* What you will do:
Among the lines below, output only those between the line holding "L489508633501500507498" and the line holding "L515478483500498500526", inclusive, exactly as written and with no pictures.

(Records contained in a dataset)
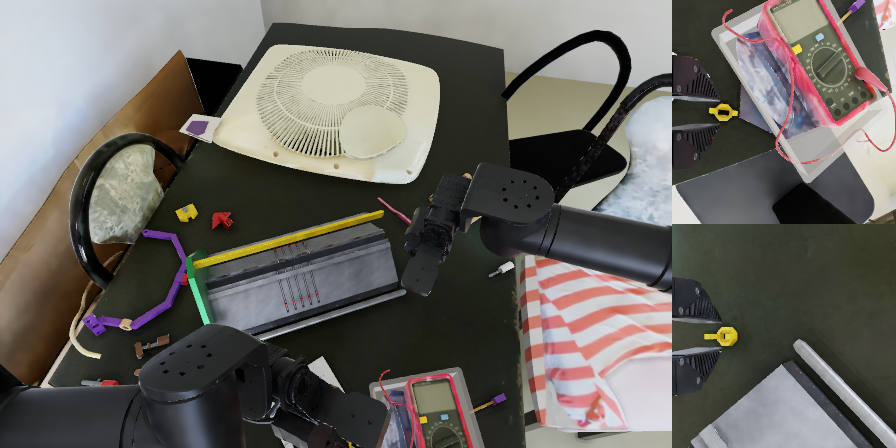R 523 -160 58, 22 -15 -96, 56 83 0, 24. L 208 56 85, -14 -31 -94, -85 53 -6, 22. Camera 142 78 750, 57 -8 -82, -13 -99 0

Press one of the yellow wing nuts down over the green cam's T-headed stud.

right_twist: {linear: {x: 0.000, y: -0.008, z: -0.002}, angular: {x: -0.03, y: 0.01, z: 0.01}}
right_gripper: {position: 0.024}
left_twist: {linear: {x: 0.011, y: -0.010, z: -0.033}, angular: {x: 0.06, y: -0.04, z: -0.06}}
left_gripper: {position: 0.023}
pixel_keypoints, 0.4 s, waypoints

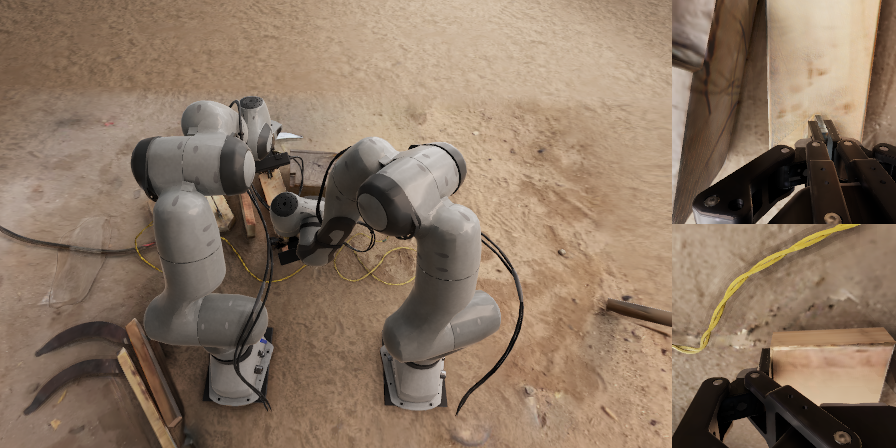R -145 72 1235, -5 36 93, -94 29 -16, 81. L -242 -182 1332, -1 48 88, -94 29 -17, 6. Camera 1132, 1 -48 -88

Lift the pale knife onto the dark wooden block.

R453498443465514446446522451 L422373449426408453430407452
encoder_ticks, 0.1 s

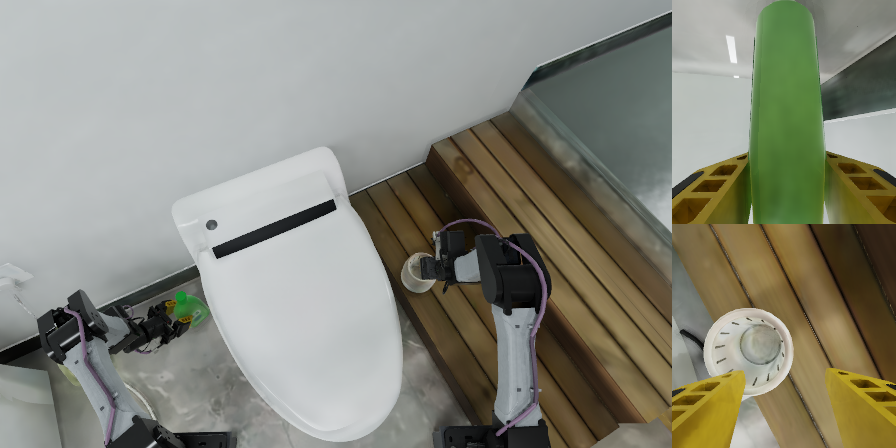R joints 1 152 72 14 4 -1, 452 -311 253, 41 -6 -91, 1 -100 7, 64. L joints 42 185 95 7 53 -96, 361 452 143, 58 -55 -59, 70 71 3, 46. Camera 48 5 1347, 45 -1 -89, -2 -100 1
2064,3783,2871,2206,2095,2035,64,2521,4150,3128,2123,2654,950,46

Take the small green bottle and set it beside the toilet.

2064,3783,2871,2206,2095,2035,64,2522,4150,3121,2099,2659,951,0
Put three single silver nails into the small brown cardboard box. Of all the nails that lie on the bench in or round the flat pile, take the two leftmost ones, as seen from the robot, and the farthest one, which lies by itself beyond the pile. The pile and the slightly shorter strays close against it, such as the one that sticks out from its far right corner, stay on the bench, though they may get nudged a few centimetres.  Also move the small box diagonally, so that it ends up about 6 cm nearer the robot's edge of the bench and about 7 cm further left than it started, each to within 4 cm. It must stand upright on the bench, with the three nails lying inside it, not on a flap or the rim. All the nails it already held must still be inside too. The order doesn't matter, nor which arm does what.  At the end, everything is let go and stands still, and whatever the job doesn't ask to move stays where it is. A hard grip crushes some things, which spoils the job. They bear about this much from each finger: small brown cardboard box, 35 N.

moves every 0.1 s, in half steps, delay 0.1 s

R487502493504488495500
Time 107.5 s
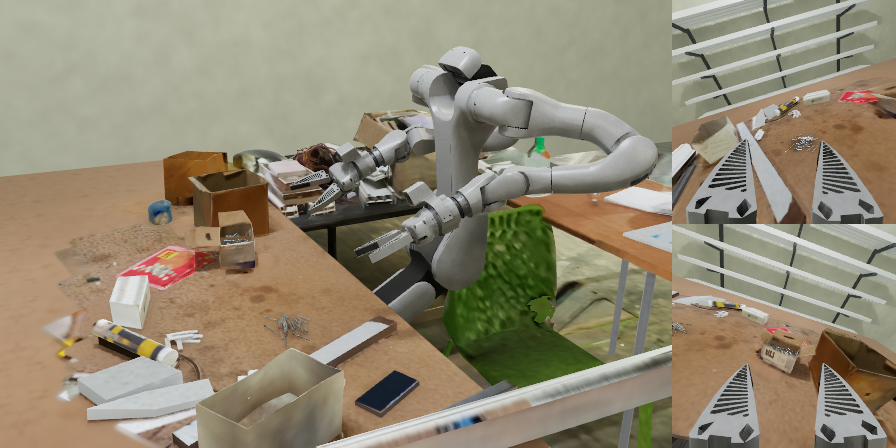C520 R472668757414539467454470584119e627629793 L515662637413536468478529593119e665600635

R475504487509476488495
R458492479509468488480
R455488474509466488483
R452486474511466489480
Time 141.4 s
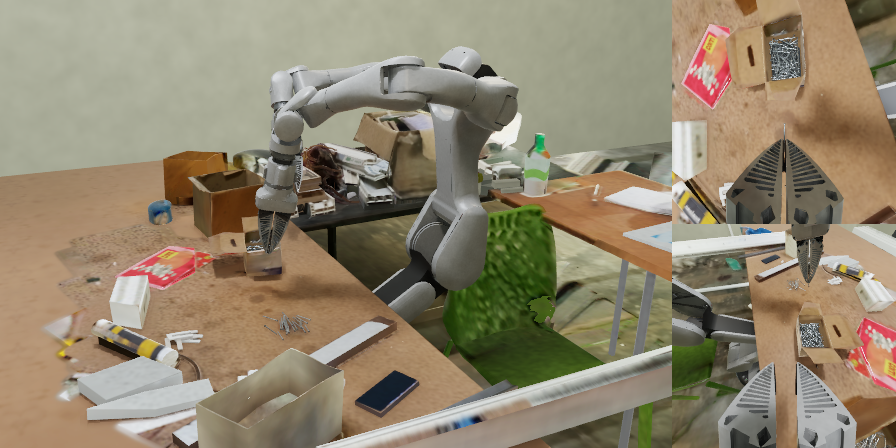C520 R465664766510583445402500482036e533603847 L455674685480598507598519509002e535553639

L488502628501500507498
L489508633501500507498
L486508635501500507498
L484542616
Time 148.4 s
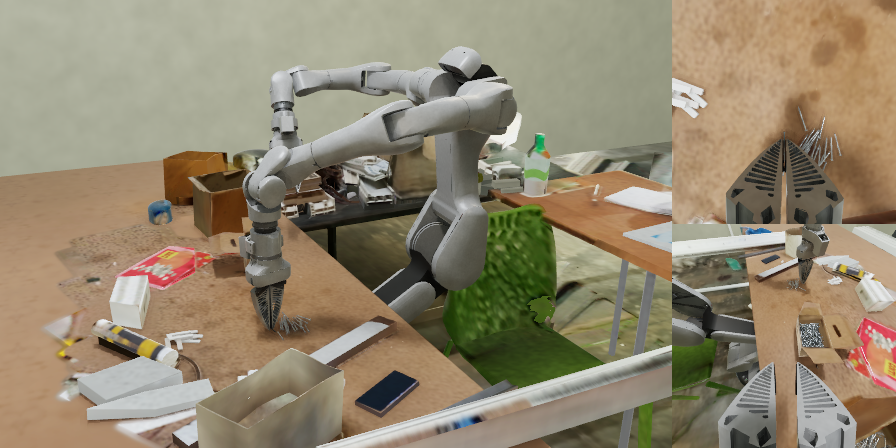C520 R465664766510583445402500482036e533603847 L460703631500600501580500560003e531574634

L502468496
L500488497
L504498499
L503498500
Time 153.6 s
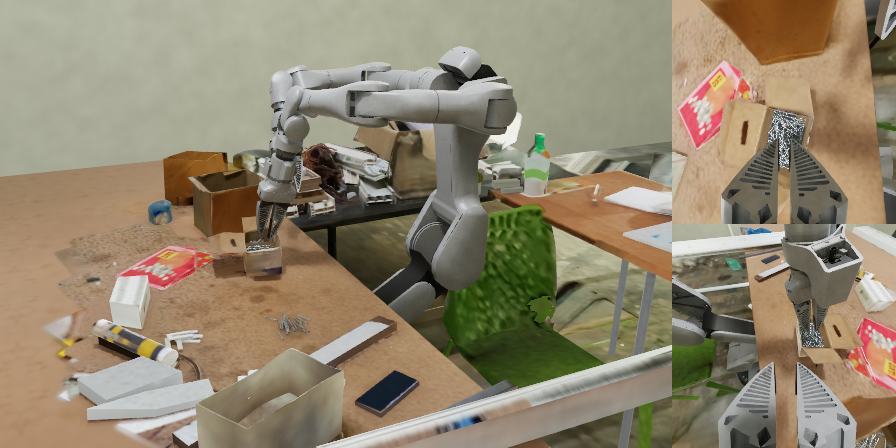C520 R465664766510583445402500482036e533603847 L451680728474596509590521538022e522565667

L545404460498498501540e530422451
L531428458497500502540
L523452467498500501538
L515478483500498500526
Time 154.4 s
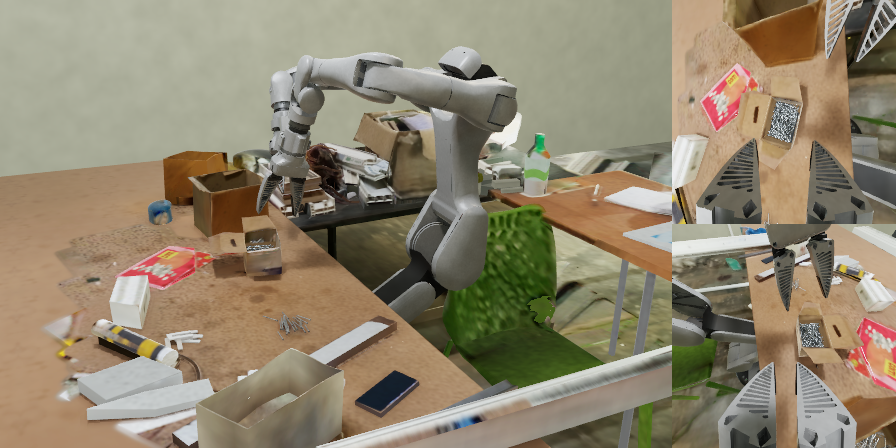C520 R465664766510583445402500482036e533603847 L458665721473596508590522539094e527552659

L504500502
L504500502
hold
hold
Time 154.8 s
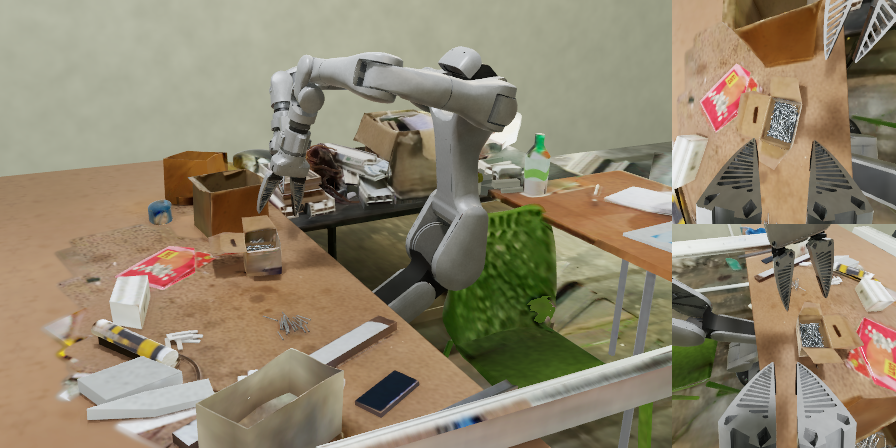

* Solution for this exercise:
L489508633501500507498
L486508635501500507498
L484542616
Time 148.4 s
C520 R465664766510583445402500482036e533603847 L460703631500600501580500560003e531574634

L502468496
L500488497
L504498499
L503498500
Time 153.6 s
C520 R465664766510583445402500482036e533603847 L451680728474596509590521538022e522565667

L545404460498498501540e530422451
L531428458497500502540
L523452467498500501538
L515478483500498500526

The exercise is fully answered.